Thirty years ago, writer-director-star Frank Ripploh broke new ground and won plaudits and brickbats alike for Taxi zum Klo, his semi-autobiographical, thoroughly deromanticised portrait of a gay lifestyle. From its introductory shots of Vaseline on a nightstand and the slovenly protagonist's hairy arse to the endless cruising on and around drizzly, freezing-looking streets, Ripploh's film makes a concerted effort to get at the drab realities of what it was to be gay in a Berlin far removed from Christopher Isherwood's time: contemporary audiences will have to get over their giggles at the prominence accorded to dungarees, bulky 80s cash dispensers, drag queens who sashay round for tea and cakes, and the characters' facial hair. Here, hearts are drawn with piss in the snow - an act that in context assumes a kind of sweetness, and appears positively swooning by the time we get to the film's various rectal examinations.
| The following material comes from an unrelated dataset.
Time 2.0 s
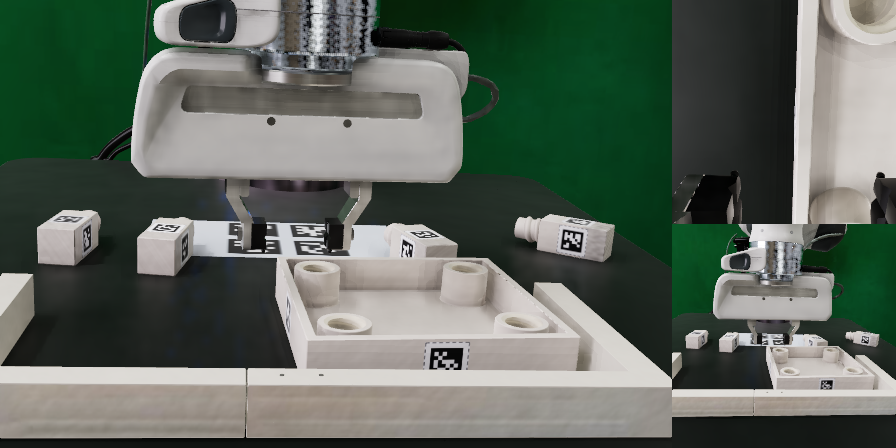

Ripploh's most provocative touch lay in making his lead a schoolteacher - a former of tiny minds! - who's shown as just as capable as anybody else of separating their work from their sometimes chaotic personal life; that said, one early cut whisking Herr Ripploh directly from the classroom to the cubicle now appears to have been left in specifically to cause Fox News viewers and Daily Mail readers alike to explode in fury. (As it is, even when their teacher enters the room hungover and dressed as an Arabian princess, the kids seem to intuit exactly where he's coming from - they're perhaps representative of a new generation, the class of a soon-to-be-united Berlin, who'll turn out more accepting than their forefathers.)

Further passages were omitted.